Correlation Between Carnegie Clean and WA Kaolin
Can any of the company-specific risk be diversified away by investing in both Carnegie Clean and WA Kaolin at the same time? Although using a correlation coefficient on its own may not help to predict future stock returns, this module helps to understand the diversifiable risk of combining Carnegie Clean and WA Kaolin into the same portfolio, which is an essential part of the fundamental portfolio management process.
By analyzing existing cross correlation between Carnegie Clean Energy and WA Kaolin, you can compare the effects of market volatilities on Carnegie Clean and WA Kaolin and check how they will diversify away market risk if combined in the same portfolio for a given time horizon. You can also utilize pair trading strategies of matching a long position in Carnegie Clean with a short position of WA Kaolin. Check out your portfolio center. Please also check ongoing floating volatility patterns of Carnegie Clean and WA Kaolin.

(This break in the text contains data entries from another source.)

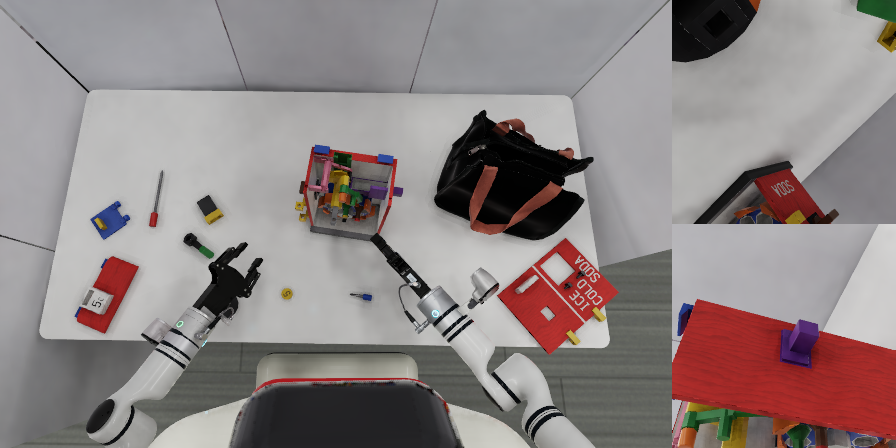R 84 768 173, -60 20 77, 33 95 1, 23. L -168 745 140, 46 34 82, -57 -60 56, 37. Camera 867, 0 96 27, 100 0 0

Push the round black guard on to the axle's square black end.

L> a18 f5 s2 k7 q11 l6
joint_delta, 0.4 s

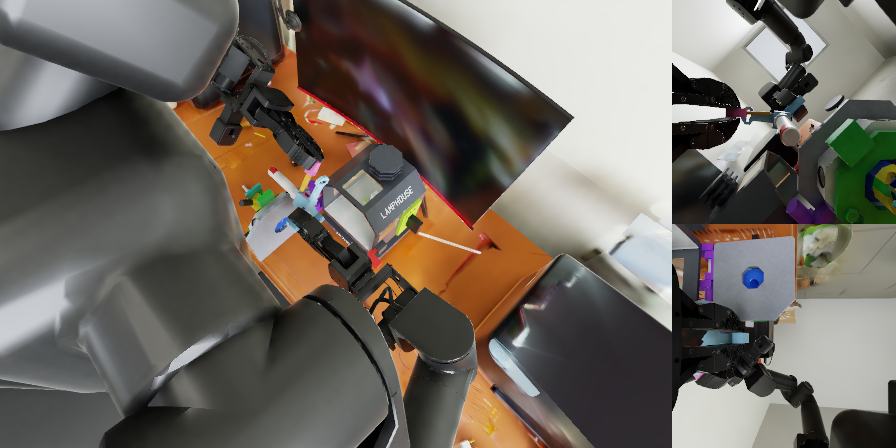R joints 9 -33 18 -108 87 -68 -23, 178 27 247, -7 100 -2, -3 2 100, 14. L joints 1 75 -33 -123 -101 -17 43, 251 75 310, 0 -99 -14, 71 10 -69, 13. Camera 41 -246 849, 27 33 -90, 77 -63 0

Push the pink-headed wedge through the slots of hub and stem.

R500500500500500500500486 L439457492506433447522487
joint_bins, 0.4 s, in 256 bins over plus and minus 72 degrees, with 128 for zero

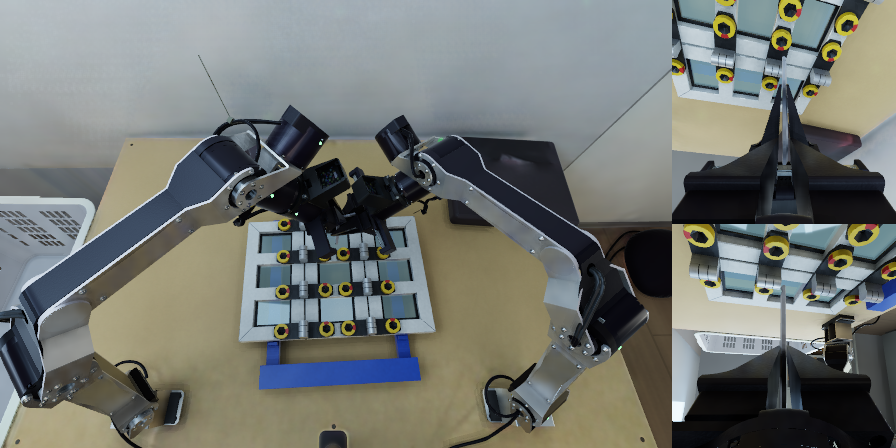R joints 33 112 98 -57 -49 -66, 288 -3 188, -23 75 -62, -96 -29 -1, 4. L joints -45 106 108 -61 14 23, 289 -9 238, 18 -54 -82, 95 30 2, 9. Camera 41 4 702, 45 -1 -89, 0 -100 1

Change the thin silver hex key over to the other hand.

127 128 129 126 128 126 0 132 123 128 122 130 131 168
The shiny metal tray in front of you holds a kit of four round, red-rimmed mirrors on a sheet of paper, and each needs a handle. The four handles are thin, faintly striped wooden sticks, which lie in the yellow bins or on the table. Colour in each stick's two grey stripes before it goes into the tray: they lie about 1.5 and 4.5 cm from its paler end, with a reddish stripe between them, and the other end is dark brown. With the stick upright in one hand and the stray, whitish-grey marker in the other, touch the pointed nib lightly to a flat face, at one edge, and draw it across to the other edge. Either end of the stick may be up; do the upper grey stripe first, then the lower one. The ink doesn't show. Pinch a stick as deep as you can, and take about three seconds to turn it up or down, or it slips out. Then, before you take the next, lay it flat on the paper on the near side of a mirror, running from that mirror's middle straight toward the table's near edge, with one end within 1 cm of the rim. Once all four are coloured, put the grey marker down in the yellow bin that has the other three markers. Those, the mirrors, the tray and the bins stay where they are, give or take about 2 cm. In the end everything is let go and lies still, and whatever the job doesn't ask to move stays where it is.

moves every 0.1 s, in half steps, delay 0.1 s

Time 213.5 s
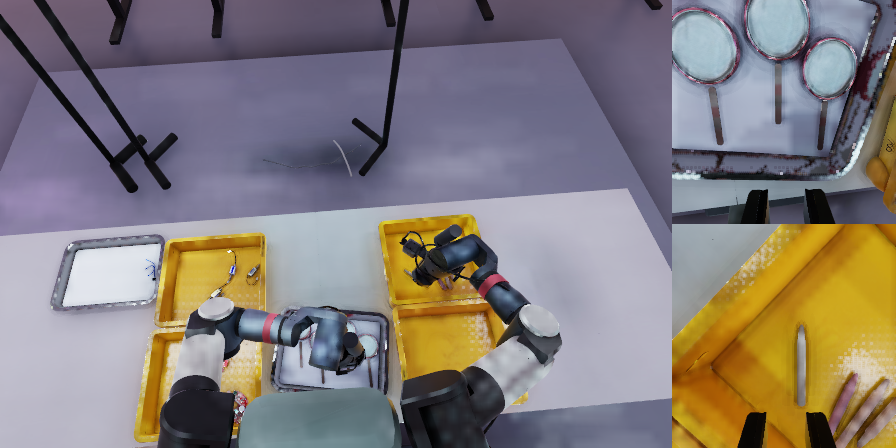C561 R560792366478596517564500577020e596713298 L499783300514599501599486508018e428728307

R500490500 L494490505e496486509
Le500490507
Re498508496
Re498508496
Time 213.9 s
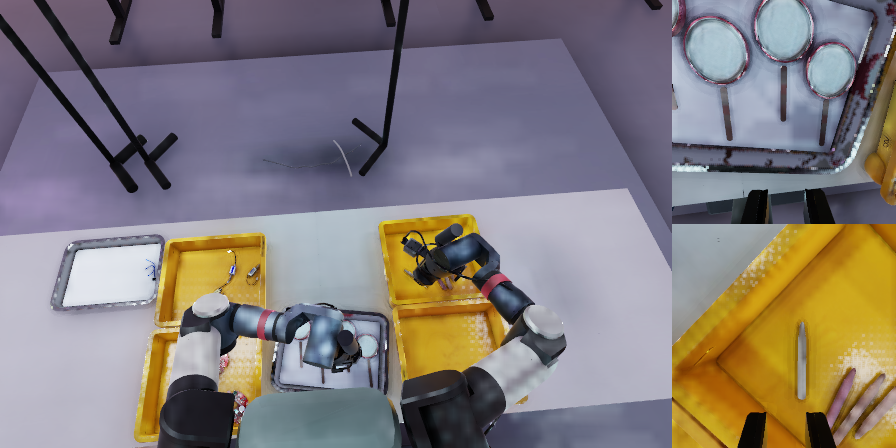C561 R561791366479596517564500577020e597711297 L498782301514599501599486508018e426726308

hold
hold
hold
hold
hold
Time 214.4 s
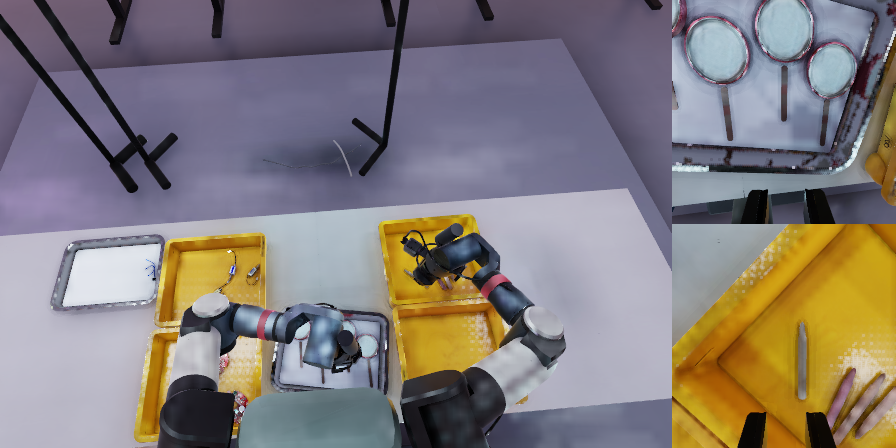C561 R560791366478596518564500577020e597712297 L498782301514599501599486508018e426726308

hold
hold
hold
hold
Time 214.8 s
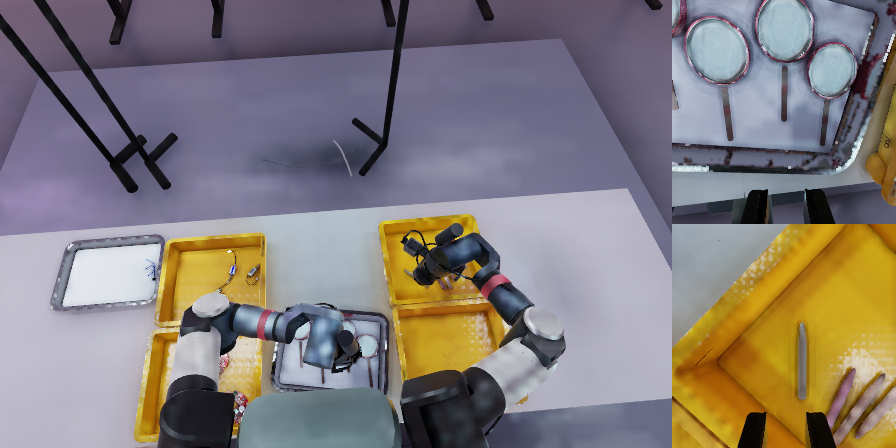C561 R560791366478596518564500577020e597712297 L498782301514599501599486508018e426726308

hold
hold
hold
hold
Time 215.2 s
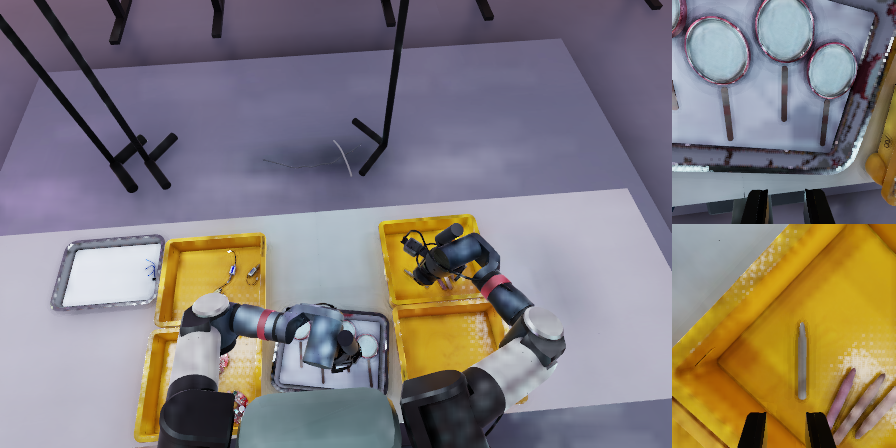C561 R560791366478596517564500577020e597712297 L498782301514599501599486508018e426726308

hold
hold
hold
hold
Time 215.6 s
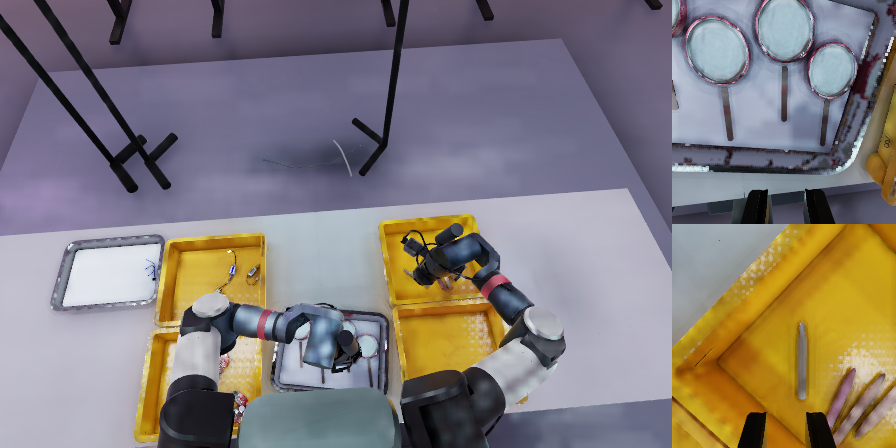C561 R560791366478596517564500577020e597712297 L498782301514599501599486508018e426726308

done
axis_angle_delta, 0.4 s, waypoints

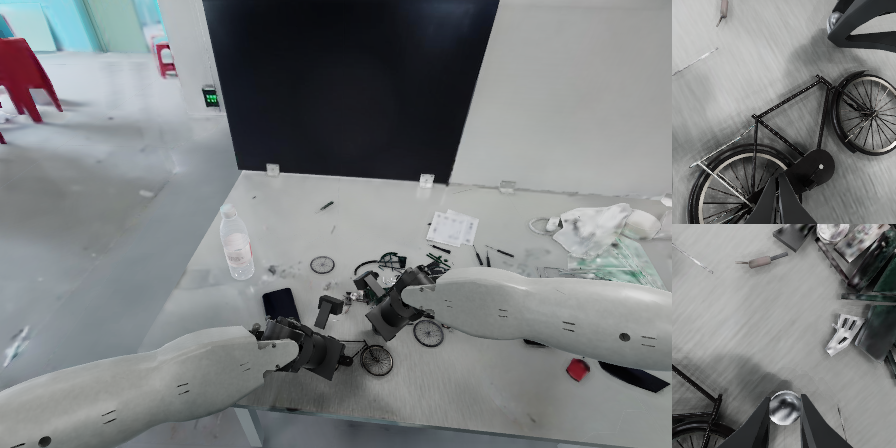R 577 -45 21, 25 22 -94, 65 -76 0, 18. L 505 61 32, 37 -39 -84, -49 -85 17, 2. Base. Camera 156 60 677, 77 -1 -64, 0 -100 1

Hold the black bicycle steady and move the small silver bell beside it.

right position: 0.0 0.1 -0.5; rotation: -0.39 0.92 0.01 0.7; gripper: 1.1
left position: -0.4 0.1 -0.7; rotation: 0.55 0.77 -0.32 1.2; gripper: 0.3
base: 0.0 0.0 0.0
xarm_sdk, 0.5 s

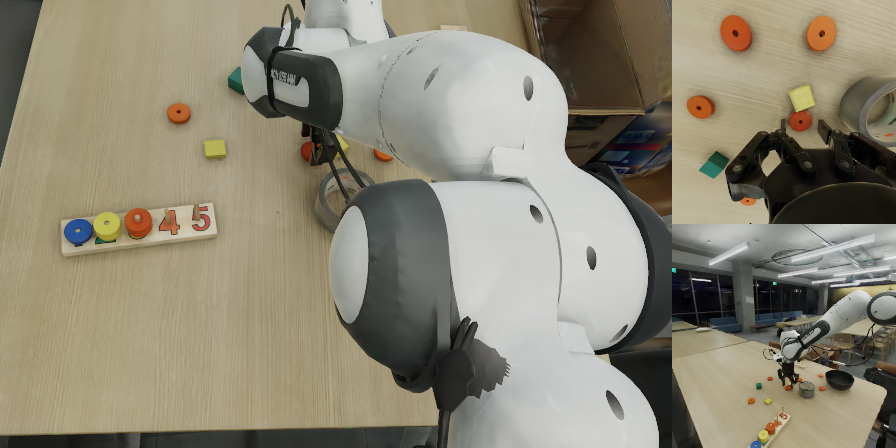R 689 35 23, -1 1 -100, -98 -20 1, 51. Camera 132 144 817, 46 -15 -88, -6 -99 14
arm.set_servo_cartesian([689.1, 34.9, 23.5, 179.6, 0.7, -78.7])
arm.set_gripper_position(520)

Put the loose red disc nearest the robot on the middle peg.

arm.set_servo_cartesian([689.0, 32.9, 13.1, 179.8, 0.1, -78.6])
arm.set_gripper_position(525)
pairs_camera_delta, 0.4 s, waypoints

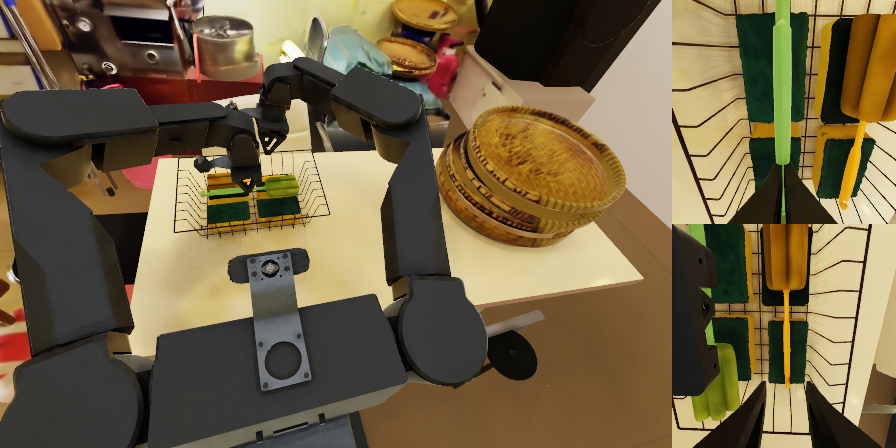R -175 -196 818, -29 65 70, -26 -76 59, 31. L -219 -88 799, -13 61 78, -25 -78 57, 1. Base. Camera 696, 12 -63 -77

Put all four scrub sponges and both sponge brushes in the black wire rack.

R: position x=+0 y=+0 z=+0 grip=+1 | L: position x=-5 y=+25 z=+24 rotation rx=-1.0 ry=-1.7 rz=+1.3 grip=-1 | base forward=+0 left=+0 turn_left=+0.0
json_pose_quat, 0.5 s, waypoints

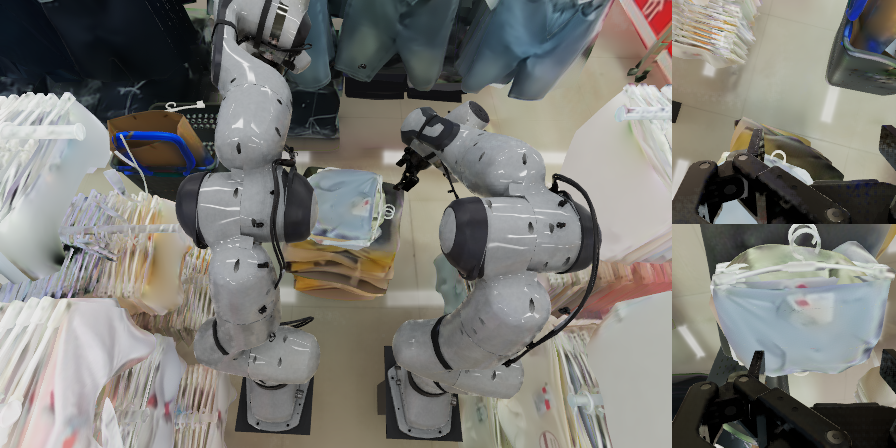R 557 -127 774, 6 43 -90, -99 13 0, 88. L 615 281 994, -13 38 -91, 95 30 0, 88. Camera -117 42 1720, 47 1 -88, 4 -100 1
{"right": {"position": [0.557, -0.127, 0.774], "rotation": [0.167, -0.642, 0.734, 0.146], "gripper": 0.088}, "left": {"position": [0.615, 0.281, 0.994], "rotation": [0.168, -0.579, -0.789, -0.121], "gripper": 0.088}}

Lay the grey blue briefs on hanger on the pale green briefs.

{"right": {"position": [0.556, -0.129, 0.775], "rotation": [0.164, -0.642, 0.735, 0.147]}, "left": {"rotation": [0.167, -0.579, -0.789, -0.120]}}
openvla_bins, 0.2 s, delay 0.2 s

Diversification Opportunities for Carnegie Clean and WA Kaolin
0.2 | Correlation Coefficient |
Modest diversification
The 3 months correlation between Carnegie and WAK is 0.2. Overlapping area represents the amount of risk that can be diversified away by holding Carnegie Clean Energy and WA Kaolin in the same portfolio, assuming nothing else is changed. The correlation between historical prices or returns on WA Kaolin and Carnegie Clean is a relative statistical measure of the degree to which these equity instruments tend to move together. The correlation coefficient measures the extent to which returns on Carnegie Clean Energy are associated (or correlated) with WA Kaolin. Values of the correlation coefficient range from -1 to +1, where. The correlation of zero (0) is possible when the price movement of WA Kaolin has no effect on the direction of Carnegie Clean i.e., Carnegie Clean and WA Kaolin go up and down completely randomly.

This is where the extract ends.